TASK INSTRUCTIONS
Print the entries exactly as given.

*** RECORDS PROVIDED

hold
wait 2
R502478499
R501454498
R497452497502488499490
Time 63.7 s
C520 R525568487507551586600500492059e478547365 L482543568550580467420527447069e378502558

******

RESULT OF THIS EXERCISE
hold
wait 2
R502478499
R501454498
R497452497502488499490
Time 63.7 s
C520 R525568487507551586600500492059e478547365 L482543568550580467420527447069e378502558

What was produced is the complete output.